Haemoglobin, haematocrit, erythrocyte counts, MCV and platelet counts tended to be lower in our study than in other studies conducted among old people in high income countries [13, 14, 24, 25]. Possible explanations for these differences could be both genetic and environmental differences between Blacks and the differences in nutritional status between old whites and old blacks.

Females 65 years and older had higher platelet counts than men. Other studies have also reported these gender differences in platelet counts [4, 36].

Although we tried to exclude old people with known illnesses associated with low haemoglobin and other haematology parameters, old people who were included in this study could have had some subclinical-illnesses which we were not able to diagnose. We did not exclude smokers from our analysis even if smoking is known to elevate the total white blood cell count and neutrophils [41]. This may have not had greater impact on our findings since a small proportion of older people within the GPC smoke, especially the men. Old people in our study did not undergo fasting prior to phlebotomy.
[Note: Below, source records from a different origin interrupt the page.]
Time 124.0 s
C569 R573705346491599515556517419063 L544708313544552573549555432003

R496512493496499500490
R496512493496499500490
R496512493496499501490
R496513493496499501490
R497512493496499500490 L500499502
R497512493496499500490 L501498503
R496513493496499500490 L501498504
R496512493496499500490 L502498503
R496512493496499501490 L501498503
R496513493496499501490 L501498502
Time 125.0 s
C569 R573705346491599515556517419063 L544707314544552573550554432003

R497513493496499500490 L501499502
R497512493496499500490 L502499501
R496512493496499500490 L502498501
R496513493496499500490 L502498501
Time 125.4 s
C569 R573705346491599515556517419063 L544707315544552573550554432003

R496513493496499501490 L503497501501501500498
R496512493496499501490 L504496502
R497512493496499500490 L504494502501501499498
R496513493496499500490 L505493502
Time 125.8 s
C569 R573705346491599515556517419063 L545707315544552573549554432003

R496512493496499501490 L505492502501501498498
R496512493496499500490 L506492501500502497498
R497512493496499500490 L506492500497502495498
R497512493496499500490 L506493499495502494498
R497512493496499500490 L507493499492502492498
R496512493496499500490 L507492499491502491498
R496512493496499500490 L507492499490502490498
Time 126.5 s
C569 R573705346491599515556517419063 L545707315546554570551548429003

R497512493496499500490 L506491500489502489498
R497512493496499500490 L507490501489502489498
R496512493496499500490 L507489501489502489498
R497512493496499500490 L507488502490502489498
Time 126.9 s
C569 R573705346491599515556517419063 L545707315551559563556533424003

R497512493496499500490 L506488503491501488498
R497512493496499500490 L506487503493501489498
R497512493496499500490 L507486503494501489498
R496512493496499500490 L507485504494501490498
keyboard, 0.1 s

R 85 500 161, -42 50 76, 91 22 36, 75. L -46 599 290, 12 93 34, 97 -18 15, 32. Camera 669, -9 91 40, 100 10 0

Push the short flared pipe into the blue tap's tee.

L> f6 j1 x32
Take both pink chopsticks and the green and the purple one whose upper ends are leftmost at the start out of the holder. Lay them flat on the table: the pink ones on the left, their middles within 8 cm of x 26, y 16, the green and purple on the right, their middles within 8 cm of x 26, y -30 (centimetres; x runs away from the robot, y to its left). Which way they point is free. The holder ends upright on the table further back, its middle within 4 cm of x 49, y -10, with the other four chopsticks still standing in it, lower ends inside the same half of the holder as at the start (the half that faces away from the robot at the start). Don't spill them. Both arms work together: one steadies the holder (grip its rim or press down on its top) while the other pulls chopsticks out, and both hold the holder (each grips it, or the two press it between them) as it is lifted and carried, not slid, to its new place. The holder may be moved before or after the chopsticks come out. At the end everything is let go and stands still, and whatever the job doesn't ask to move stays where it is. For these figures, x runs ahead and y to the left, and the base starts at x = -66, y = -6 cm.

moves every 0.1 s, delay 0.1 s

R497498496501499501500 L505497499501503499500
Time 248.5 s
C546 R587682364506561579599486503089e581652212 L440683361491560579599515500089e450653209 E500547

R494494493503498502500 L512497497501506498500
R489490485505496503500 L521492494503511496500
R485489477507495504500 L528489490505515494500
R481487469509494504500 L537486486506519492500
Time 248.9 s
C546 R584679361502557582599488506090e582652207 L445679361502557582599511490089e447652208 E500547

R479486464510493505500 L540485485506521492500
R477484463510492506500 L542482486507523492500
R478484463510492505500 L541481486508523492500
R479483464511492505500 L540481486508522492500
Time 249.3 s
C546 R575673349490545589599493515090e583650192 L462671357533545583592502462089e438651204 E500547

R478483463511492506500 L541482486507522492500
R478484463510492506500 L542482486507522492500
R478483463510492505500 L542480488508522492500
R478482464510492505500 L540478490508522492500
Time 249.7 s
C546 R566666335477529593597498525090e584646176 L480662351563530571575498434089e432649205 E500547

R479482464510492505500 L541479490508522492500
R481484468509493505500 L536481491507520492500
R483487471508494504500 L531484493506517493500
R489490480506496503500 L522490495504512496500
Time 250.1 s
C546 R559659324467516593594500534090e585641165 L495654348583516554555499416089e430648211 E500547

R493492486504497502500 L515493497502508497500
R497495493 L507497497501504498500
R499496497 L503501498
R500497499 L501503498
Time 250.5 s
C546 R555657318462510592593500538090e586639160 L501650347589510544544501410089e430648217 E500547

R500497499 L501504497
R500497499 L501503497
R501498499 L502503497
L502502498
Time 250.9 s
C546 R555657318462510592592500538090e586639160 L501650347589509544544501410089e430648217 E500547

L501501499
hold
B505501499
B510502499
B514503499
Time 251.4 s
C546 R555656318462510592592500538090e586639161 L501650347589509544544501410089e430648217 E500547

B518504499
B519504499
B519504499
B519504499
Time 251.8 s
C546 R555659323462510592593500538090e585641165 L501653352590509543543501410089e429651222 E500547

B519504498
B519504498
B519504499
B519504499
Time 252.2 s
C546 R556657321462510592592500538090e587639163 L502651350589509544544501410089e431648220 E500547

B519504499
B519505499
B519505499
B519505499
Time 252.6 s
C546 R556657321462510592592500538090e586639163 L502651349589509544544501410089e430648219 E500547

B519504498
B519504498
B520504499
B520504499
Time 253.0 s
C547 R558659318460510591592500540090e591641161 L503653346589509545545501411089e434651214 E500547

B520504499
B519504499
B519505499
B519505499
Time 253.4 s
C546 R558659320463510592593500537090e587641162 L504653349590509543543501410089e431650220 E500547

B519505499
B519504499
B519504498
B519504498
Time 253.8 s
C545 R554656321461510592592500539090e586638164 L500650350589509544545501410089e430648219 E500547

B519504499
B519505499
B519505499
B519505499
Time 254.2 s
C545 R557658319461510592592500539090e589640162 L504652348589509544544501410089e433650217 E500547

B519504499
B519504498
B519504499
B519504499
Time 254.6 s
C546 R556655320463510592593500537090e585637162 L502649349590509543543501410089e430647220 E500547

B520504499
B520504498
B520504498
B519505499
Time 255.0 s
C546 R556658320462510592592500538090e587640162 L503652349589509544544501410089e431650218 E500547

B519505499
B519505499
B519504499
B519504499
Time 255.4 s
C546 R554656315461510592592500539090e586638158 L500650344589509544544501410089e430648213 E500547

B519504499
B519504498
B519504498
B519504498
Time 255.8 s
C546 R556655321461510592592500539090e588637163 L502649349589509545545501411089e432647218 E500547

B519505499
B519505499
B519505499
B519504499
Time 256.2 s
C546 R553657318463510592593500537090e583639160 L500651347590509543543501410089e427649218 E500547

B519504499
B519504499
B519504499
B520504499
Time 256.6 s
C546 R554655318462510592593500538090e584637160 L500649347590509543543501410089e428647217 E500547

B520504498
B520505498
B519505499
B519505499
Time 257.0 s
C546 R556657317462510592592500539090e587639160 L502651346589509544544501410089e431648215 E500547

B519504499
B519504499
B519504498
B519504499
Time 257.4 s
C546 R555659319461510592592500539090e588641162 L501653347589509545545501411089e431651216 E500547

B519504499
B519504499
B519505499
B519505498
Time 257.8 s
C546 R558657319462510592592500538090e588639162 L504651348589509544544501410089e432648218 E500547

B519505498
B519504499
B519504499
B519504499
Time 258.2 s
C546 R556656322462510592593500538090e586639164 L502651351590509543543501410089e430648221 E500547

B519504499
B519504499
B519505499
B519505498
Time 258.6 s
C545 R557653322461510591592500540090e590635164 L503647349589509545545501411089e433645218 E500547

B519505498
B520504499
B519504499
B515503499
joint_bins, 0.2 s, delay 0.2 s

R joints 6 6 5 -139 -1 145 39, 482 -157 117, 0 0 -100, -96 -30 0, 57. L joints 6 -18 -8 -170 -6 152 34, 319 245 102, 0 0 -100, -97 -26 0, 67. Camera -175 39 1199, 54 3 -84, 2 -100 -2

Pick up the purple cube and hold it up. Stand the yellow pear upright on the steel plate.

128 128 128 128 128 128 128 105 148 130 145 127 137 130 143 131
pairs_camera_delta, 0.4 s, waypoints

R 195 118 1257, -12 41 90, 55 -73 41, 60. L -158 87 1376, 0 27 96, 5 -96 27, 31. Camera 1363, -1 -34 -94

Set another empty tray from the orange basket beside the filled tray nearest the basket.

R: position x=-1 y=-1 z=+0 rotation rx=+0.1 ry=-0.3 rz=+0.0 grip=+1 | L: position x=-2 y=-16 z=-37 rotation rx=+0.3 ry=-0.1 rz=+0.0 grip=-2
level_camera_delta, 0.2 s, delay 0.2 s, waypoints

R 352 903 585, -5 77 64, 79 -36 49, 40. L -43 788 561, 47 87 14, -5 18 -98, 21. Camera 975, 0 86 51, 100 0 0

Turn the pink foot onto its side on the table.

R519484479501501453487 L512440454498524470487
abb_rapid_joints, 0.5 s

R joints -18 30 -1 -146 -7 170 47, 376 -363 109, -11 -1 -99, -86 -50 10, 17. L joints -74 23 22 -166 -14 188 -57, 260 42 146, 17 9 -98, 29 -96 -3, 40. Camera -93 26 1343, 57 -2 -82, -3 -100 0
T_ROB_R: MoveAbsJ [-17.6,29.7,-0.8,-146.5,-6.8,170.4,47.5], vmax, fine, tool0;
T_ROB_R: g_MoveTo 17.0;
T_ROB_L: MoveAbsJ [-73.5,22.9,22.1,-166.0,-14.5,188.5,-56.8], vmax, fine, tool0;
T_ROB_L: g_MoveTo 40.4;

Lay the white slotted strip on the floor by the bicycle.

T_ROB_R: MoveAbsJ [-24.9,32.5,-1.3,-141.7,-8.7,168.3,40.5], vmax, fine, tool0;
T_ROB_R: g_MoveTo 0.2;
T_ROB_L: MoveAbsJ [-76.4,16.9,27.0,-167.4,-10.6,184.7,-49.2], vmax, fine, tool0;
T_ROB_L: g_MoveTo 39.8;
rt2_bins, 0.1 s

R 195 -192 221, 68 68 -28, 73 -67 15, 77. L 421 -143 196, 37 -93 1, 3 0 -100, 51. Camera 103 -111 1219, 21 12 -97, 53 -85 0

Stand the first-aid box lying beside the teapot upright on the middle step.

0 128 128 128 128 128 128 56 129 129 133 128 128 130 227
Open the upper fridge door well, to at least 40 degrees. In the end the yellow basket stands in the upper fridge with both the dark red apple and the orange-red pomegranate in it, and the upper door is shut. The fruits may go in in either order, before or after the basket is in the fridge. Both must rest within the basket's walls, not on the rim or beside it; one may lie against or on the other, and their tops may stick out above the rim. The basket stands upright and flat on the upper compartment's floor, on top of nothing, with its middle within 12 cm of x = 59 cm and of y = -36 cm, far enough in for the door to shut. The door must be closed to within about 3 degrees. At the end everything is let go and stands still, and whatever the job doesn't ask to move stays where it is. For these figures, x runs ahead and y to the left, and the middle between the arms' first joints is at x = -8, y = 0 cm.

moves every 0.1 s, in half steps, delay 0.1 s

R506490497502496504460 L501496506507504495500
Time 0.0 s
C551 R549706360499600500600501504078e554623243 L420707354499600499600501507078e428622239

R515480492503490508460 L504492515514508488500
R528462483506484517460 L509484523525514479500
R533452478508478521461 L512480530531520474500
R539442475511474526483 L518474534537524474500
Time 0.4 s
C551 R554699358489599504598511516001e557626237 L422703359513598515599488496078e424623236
This may have affected some of the parameters. Since we bled participants between 8.30 a.m. in the morning and 2.30 p.m. in the afternoon, it was not feasible for old people to undergo fasting prior to phlebotomy.

From this study, it is clear that the haematology reference ranges based on those from high income countries commonly applied to old people in Uganda may not be appropriate for them. In addition, the haematology reference ranges for old people in our study had differences with the haematology reference ranges derived from old people from high income countries. Using appropriate haematology reference ranges for old people in Uganda will prevent the repetition and additional laboratory and clinical procedures that may be performed to old people once their haematology results do not fall under the commonly used reference ranges. In addition, it will also reduce on misclassifying old people participating in clinical trials or any other epidemiological studies as having adverse haematology abnormalities.

In conclusion, although we have described the haematology reference ranges for old people using a sample derived from a general population, there is also need for more population based studies using nationwide surveys to be carried out among old people in other study settings in Uganda and the rest of Africa to explore the differences in haematology reference values between those aged below and above 65 years of age, with a view of establishing whether there is need to have separate reference values for these different categories of old people.